As more solar connects to the transmission and distribution grid, solar developers should not lose sight of additional market compensation for the value they provide to the grid. Today in the industry, we have an energy price that shows the marginal cost of serving energy, but we don’t know the marginal cost of providing grid balancing services.
If the Federal Energy Regulatory Commission (FERC) believes distributed energy resources (DERs) — of which solar PV is a major component — are beneficial to the grid, FERC should open additional market compensation mechanisms for DERs. If FERC doesn’t do this, only transmission utilities may be able to provide those services. Since wholesale market changes are expensive, one incremental approach involves a zonal price for a service such as reactive supply and voltage control.

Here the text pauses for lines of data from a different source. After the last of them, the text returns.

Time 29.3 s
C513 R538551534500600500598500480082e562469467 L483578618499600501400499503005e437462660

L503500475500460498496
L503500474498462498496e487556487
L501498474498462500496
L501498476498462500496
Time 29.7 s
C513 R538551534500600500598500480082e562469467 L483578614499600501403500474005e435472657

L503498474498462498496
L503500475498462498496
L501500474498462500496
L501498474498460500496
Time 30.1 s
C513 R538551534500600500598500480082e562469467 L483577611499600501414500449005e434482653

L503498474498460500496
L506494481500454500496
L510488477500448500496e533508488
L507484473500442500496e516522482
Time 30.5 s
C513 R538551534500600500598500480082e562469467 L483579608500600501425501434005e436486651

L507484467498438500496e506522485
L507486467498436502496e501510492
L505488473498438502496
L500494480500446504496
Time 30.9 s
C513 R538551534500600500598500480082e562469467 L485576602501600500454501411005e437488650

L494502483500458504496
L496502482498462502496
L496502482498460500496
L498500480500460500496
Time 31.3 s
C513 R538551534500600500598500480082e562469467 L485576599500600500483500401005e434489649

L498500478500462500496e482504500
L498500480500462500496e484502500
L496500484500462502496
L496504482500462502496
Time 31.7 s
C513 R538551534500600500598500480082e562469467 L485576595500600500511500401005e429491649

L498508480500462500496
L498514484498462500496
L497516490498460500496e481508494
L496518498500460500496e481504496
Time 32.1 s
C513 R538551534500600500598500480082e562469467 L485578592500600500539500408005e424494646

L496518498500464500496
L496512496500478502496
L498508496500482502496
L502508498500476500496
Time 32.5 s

For power to be transferred from point A to point B, voltage, angle, and frequency should be balanced. Another way to think about this is active and reactive power. For efficient power transfer, we need both active and reactive power. Today, even in organized markets where energy, capacity, and ancillary services exist — these grid balancing services such as blackstart (bringing the grid back from a complete outage), reactive supply, and voltage control — are settled at the transmission node, not at the market node.
In other words, we have an energy price that indicates the marginal cost of serving energy that includes congestion and transmission loss components at each market node in the organized market. But reactive supply and voltage control is settled at the transmission utility level, not transparently at the market node where competition exists to provide the least cost.
FERC and ISOs are aware of the issue
PJM’s Reactive Reserves and Generator D-curves, in FERC docket AD14-7, are still open before the federal commission. CAISO had a straw proposal for reactive power and financial compensations 5 years ago and left it alone.
FERC staff wrote a report on the reactive power supply and compensation in 2005 and have issued a final order 842 on February 15, 2018, that mandates providing primary frequency response for large and small generator interconnections. This reliability mandate does not address the market compensation issue.
NERC, in its role as the reliability regulator reporting to FERC, had brought the industry experts together on reactive power planning in 2017. But NERC’s interest is more compliance and reliability driven, not market-driven.
Why is compensating balancing services relevant now?
Due to the increased penetration of distributed energy resources, we would need more grid balancing services in the future. Because when we connect more inverter-based resources (converting direct current from solar to alternating current), the power system still needs active and reactive power. For power delivery, voltage, angle, and frequency are balanced.
One industry estimates 300 gigawatts (GW) of potential DER penetration due to FERC Order 2222 on DER Aggregation. Order 2222 defines Distributed Energy Resource as “any resource located on the distribution system, any subsystem thereof or behind a customer meter.” Compensation for DERs providing grid balancing services is needed.
This need for DER compensation is reflected in the industry today where we have seen manufacturers and system integrators acquiring DER services platform provider. For example, the Generac acquisition of Enbala and Fluence acquisition of Advanced Microgrid Solutions (AMS). Both Enbala and AMS provide DER optimization platforms.
FERC Order 2222 is a good first step in aggregating DERs and providing market opportunities at current organized markets for energy, capacity, and ancillary services. But, FERC Order 2222 does not touch on what additional services and market compensation could be needed in the future when DERs are a significant component of the resource portfolio.
In the industry, we need to start thinking about market platforms for DERs, including distributed solar providing these services. Since a single market improvement cannot solve the problem in one day, we need incremental market enhancements in each ISOs under FERC jurisdiction. The cost of enhancing Midcontinent ISO (MISO) market systems is approximately $150 million. The total cost of MISO operations today is $296 million. Hence, we need to think of incremental projects towards market enhancements rather than big-bang projects.
One incremental approach involves moving to a zonal-based approach to tag a price for services such as reactive supply and voltage control. The grid operator can release future reactive supply and voltage control needs on the system in each reserve zone, much like a planning reserve margin requirement study, and run a capacity market auction. This zonal based approach comes close to moving the industry from transmission settlements to market settlements.